There was a time not so long ago, only a couple a years when I lived with so much fear. I remember waking my sons up to check they were okay during a major storm in Hawaii! I had never seen anything like it before…it was the kind that film makers use just before the main character is attacked by a crazed lunatic with a knife! So I was scared! My gorgeous husband seems soothed by storms and slept blissfully through. So I slept in my sons room, a waking sleep, continuously woken by the lightning and thunder. This was not the main reason for my fear. The health of my son and his complex issues meant that I was not certain he was able to cope with life. Yet this time seems to have been a shifting point in his journey and in mine.

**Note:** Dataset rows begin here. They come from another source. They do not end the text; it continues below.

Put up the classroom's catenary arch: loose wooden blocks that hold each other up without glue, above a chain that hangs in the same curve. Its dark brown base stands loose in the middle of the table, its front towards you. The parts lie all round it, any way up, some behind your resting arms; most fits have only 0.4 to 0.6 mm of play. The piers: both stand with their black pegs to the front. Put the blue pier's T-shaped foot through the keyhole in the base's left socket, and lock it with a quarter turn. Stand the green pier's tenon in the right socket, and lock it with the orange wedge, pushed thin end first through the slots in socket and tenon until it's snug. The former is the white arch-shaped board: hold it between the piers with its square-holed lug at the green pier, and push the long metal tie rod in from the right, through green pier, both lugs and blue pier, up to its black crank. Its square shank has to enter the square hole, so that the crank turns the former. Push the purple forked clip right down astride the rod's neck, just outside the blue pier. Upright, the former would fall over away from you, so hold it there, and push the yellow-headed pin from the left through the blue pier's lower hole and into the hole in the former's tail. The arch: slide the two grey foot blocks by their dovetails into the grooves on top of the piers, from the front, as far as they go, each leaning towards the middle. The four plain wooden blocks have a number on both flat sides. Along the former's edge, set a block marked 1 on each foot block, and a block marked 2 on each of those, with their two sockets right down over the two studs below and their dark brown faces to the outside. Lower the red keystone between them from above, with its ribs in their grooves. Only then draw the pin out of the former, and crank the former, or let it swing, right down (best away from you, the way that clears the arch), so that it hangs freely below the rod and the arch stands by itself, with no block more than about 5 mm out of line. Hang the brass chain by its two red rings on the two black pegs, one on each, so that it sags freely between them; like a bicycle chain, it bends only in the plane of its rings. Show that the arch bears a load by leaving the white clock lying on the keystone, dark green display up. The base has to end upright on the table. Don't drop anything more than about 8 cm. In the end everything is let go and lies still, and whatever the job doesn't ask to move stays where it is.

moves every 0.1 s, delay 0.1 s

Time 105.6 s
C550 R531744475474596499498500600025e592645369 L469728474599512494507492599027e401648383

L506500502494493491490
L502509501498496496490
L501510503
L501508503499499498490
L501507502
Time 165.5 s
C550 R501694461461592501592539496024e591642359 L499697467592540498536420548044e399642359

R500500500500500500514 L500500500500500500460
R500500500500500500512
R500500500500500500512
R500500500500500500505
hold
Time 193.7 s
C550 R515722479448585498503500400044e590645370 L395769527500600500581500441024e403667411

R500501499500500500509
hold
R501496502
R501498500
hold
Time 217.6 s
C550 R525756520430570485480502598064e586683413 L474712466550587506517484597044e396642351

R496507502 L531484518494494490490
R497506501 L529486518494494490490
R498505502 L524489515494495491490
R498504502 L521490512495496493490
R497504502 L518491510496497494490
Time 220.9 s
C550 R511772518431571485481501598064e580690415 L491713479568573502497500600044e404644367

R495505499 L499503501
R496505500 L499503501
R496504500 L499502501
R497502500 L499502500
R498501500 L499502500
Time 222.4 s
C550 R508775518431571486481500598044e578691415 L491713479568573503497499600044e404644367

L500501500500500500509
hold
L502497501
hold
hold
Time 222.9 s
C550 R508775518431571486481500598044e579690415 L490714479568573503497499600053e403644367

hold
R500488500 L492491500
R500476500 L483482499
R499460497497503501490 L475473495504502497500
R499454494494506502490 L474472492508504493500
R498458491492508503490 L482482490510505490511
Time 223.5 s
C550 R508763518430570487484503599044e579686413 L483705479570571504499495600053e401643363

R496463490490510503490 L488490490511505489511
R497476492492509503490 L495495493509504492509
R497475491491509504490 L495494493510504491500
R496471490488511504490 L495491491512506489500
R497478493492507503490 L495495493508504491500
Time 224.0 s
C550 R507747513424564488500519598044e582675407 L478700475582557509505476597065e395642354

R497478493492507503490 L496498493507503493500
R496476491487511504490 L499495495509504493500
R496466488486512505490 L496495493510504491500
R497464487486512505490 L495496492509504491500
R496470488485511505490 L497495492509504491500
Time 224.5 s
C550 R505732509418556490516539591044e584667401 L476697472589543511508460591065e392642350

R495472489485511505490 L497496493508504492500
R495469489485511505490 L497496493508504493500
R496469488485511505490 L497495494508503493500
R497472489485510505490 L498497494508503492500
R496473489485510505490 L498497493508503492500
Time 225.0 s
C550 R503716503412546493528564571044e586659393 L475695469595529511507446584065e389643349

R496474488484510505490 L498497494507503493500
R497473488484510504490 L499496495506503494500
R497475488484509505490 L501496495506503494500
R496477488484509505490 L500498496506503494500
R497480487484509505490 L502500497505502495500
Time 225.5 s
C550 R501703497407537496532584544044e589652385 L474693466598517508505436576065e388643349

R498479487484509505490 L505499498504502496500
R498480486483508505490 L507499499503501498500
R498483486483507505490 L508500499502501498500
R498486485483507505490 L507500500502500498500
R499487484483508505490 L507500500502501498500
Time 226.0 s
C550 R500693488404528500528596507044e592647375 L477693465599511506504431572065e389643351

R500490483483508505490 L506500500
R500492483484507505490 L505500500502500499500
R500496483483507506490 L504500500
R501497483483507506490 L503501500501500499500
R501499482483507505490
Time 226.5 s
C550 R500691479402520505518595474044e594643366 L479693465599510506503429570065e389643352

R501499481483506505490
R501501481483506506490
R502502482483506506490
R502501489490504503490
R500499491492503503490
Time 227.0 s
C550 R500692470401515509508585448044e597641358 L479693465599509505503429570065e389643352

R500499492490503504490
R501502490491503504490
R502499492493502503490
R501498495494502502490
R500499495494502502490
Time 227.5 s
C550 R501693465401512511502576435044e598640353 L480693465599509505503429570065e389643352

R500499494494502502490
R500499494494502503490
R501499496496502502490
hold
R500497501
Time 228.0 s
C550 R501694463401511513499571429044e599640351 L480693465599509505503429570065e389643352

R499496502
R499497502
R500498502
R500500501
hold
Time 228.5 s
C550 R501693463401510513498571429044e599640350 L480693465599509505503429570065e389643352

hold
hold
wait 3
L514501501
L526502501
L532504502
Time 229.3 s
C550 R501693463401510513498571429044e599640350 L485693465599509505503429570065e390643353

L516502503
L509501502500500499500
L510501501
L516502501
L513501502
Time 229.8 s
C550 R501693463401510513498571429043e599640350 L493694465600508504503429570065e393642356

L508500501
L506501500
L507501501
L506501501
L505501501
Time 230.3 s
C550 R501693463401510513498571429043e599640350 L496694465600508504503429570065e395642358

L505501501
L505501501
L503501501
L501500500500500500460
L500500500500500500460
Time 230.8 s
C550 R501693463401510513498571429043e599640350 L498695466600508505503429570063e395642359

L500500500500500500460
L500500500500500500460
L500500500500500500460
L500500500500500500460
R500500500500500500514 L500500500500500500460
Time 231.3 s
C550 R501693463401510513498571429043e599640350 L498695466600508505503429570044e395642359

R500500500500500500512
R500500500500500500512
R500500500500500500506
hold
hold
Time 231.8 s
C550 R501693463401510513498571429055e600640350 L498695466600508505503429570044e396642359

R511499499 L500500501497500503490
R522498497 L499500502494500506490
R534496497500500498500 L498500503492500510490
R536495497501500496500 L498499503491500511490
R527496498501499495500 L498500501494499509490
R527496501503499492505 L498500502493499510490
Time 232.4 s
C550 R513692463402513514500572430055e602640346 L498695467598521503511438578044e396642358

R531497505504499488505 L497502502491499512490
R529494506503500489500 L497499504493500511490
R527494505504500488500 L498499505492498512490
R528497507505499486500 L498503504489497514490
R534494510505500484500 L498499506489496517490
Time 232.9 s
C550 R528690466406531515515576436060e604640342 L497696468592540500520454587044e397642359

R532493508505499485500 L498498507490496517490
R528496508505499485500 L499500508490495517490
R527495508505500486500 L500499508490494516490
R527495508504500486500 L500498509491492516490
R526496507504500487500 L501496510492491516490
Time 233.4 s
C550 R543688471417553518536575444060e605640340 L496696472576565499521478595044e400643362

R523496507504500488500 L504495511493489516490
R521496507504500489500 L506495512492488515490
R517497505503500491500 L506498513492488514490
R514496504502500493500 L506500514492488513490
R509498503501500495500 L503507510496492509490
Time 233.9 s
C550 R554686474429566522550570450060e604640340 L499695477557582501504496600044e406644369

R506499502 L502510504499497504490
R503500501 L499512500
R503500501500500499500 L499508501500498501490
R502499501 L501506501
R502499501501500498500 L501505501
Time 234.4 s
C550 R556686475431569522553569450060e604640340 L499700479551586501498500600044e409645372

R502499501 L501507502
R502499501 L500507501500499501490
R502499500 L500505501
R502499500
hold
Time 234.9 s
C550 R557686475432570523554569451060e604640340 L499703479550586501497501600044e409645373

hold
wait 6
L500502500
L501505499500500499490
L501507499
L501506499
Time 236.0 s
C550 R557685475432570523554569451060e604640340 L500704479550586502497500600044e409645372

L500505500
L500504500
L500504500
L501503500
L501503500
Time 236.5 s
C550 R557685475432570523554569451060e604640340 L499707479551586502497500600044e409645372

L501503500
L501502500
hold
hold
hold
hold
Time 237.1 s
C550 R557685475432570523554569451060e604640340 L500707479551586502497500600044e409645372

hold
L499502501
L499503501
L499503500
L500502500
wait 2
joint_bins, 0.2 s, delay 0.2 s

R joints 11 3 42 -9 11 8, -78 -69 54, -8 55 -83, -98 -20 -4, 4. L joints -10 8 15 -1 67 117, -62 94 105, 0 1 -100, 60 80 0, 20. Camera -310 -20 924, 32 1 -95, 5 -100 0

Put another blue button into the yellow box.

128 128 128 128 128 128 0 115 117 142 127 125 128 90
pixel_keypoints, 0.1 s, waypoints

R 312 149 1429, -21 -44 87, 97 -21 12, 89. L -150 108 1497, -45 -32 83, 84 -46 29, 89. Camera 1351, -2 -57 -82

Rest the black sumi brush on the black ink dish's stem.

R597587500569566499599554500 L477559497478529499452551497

Recently we have begun attending family events as a family unit… this is a huge shift and one that I am celebrating. Standing on the mountain top and singing my thanks! There is so much Joy in connecting as a family and it gives me such hope for this year ahead, and beyond. Dinner with my sister and her husband, a burger shop, eating at benches on the street, my son paying for the meal (he had cash and we will reimburse him!) and the laughter and lightness was delightful.
There is two certainties in life…death and change! I have held on to the belief that the one certain thing I know is that things will change. And delightfully my family have changed and the seeds of hope and promise of the future have taken root and grown. Where we end up, how the relationships will grow, I do not know. But I am not buying in to worrying about that, I am instead investing my time in nurturing what is growing and sowing more seeds of joy, happiness, laughter and Love.
Dark times are filled with darkness, but there is always a glimmer of light. If you can’t find it, find someone to help you and plant the seeds, they always grow towards the light and help feed the spirit and soul, so that the tomorrows can be greater than you ever hoped. The energy is shifting. I’m not really sure what is to come, I feel a different person to who I once was. The uncertainty is exciting and I continue walking my path knowing that what I am is what I need to be. I Love my family dearly and cherish every happy moment no matter how few and far between they have been. And I know that there is the possibility of great happy moments in the future…I will continue sowing the seeds.